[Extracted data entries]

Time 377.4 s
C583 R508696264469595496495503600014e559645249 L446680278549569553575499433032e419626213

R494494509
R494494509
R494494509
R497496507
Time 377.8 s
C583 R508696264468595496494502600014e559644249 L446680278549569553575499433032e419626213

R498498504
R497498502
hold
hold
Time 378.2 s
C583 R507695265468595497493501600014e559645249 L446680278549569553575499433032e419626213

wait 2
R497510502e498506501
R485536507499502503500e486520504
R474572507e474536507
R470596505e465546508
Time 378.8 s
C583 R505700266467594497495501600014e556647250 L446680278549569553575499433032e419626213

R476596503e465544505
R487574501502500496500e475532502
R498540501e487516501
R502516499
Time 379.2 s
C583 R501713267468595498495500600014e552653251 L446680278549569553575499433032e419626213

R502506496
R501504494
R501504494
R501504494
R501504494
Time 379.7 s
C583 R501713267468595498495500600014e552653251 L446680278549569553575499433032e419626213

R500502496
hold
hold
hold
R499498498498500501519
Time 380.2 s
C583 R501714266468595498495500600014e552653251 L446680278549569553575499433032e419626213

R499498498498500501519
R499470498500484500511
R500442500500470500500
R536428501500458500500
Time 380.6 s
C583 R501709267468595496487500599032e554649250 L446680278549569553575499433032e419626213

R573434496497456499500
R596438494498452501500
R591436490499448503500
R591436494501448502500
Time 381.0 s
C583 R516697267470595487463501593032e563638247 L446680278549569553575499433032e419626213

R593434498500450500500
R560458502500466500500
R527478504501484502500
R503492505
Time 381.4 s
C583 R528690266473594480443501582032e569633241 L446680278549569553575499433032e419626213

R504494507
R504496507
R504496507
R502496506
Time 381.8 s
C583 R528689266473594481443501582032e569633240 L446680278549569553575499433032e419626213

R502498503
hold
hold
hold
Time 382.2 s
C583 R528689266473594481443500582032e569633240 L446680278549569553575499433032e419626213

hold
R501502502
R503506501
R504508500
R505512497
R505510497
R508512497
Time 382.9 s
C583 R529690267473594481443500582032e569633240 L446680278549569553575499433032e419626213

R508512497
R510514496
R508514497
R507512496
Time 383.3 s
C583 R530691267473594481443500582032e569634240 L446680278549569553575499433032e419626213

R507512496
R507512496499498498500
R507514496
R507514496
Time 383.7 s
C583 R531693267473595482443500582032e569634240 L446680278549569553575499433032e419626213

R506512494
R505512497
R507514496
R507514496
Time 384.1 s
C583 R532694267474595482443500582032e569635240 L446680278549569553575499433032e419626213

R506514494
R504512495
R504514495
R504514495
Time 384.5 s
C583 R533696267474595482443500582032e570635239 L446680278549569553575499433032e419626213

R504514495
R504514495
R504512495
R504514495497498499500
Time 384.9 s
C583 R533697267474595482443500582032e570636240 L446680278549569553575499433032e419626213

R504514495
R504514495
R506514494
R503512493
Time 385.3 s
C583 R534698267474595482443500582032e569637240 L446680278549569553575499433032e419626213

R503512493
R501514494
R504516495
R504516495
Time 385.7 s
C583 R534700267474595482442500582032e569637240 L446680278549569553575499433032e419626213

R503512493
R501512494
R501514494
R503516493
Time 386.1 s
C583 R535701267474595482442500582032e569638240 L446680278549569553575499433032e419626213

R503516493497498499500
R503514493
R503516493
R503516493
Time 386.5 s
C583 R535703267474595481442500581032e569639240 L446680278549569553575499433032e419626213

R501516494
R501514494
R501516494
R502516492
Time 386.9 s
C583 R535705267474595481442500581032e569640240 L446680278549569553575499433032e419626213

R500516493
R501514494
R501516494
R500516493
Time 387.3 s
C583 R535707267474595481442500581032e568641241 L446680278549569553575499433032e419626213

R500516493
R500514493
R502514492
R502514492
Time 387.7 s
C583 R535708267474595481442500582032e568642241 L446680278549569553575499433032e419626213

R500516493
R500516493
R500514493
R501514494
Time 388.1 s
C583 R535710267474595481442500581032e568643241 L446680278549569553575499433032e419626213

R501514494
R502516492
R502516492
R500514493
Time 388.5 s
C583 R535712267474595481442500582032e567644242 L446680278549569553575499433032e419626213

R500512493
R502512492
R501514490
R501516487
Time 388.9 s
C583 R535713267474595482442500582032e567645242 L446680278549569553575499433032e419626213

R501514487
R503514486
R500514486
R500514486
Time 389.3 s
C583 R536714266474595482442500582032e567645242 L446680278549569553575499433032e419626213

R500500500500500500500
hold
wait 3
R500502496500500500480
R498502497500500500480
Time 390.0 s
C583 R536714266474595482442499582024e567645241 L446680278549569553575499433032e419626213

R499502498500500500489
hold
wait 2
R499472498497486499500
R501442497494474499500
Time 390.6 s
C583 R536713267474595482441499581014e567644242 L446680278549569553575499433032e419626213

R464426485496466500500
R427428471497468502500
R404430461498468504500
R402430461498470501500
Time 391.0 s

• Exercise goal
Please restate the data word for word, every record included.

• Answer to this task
Time 377.4 s
C583 R508696264469595496495503600014e559645249 L446680278549569553575499433032e419626213

R494494509
R494494509
R494494509
R497496507
Time 377.8 s
C583 R508696264468595496494502600014e559644249 L446680278549569553575499433032e419626213

R498498504
R497498502
hold
hold
Time 378.2 s
C583 R507695265468595497493501600014e559645249 L446680278549569553575499433032e419626213

wait 2
R497510502e498506501
R485536507499502503500e486520504
R474572507e474536507
R470596505e465546508
Time 378.8 s
C583 R505700266467594497495501600014e556647250 L446680278549569553575499433032e419626213

R476596503e465544505
R487574501502500496500e475532502
R498540501e487516501
R502516499
Time 379.2 s
C583 R501713267468595498495500600014e552653251 L446680278549569553575499433032e419626213

R502506496
R501504494
R501504494
R501504494
R501504494
Time 379.7 s
C583 R501713267468595498495500600014e552653251 L446680278549569553575499433032e419626213

R500502496
hold
hold
hold
R499498498498500501519
Time 380.2 s
C583 R501714266468595498495500600014e552653251 L446680278549569553575499433032e419626213

R499498498498500501519
R499470498500484500511
R500442500500470500500
R536428501500458500500
Time 380.6 s
C583 R501709267468595496487500599032e554649250 L446680278549569553575499433032e419626213

R573434496497456499500
R596438494498452501500
R591436490499448503500
R591436494501448502500
Time 381.0 s
C583 R516697267470595487463501593032e563638247 L446680278549569553575499433032e419626213

R593434498500450500500
R560458502500466500500
R527478504501484502500
R503492505
Time 381.4 s
C583 R528690266473594480443501582032e569633241 L446680278549569553575499433032e419626213

R504494507
R504496507
R504496507
R502496506
Time 381.8 s
C583 R528689266473594481443501582032e569633240 L446680278549569553575499433032e419626213

R502498503
hold
hold
hold
Time 382.2 s
C583 R528689266473594481443500582032e569633240 L446680278549569553575499433032e419626213

hold
R501502502
R503506501
R504508500
R505512497
R505510497
R508512497
Time 382.9 s
C583 R529690267473594481443500582032e569633240 L446680278549569553575499433032e419626213

R508512497
R510514496
R508514497
R507512496
Time 383.3 s
C583 R530691267473594481443500582032e569634240 L446680278549569553575499433032e419626213

R507512496
R507512496499498498500
R507514496
R507514496
Time 383.7 s
C583 R531693267473595482443500582032e569634240 L446680278549569553575499433032e419626213

R506512494
R505512497
R507514496
R507514496
Time 384.1 s
C583 R532694267474595482443500582032e569635240 L446680278549569553575499433032e419626213

R506514494
R504512495
R504514495
R504514495
Time 384.5 s
C583 R533696267474595482443500582032e570635239 L446680278549569553575499433032e419626213

R504514495
R504514495
R504512495
R504514495497498499500
Time 384.9 s
C583 R533697267474595482443500582032e570636240 L446680278549569553575499433032e419626213

R504514495
R504514495
R506514494
R503512493
Time 385.3 s
C583 R534698267474595482443500582032e569637240 L446680278549569553575499433032e419626213

R503512493
R501514494
R504516495
R504516495
Time 385.7 s
C583 R534700267474595482442500582032e569637240 L446680278549569553575499433032e419626213

R503512493
R501512494
R501514494
R503516493
Time 386.1 s
C583 R535701267474595482442500582032e569638240 L446680278549569553575499433032e419626213

R503516493497498499500
R503514493
R503516493
R503516493
Time 386.5 s
C583 R535703267474595481442500581032e569639240 L446680278549569553575499433032e419626213

R501516494
R501514494
R501516494
R502516492
Time 386.9 s
C583 R535705267474595481442500581032e569640240 L446680278549569553575499433032e419626213

R500516493
R501514494
R501516494
R500516493
Time 387.3 s
C583 R535707267474595481442500581032e568641241 L446680278549569553575499433032e419626213

R500516493
R500514493
R502514492
R502514492
Time 387.7 s
C583 R535708267474595481442500582032e568642241 L446680278549569553575499433032e419626213

R500516493
R500516493
R500514493
R501514494
Time 388.1 s
C583 R535710267474595481442500581032e568643241 L446680278549569553575499433032e419626213

R501514494
R502516492
R502516492
R500514493
Time 388.5 s
C583 R535712267474595481442500582032e567644242 L446680278549569553575499433032e419626213

R500512493
R502512492
R501514490
R501516487
Time 388.9 s
C583 R535713267474595482442500582032e567645242 L446680278549569553575499433032e419626213

R501514487
R503514486
R500514486
R500514486
Time 389.3 s
C583 R536714266474595482442500582032e567645242 L446680278549569553575499433032e419626213

R500500500500500500500
hold
wait 3
R500502496500500500480
R498502497500500500480
Time 390.0 s
C583 R536714266474595482442499582024e567645241 L446680278549569553575499433032e419626213

R499502498500500500489
hold
wait 2
R499472498497486499500
R501442497494474499500
Time 390.6 s
C583 R536713267474595482441499581014e567644242 L446680278549569553575499433032e419626213

R464426485496466500500
R427428471497468502500
R404430461498468504500
R402430461498470501500
Time 391.0 s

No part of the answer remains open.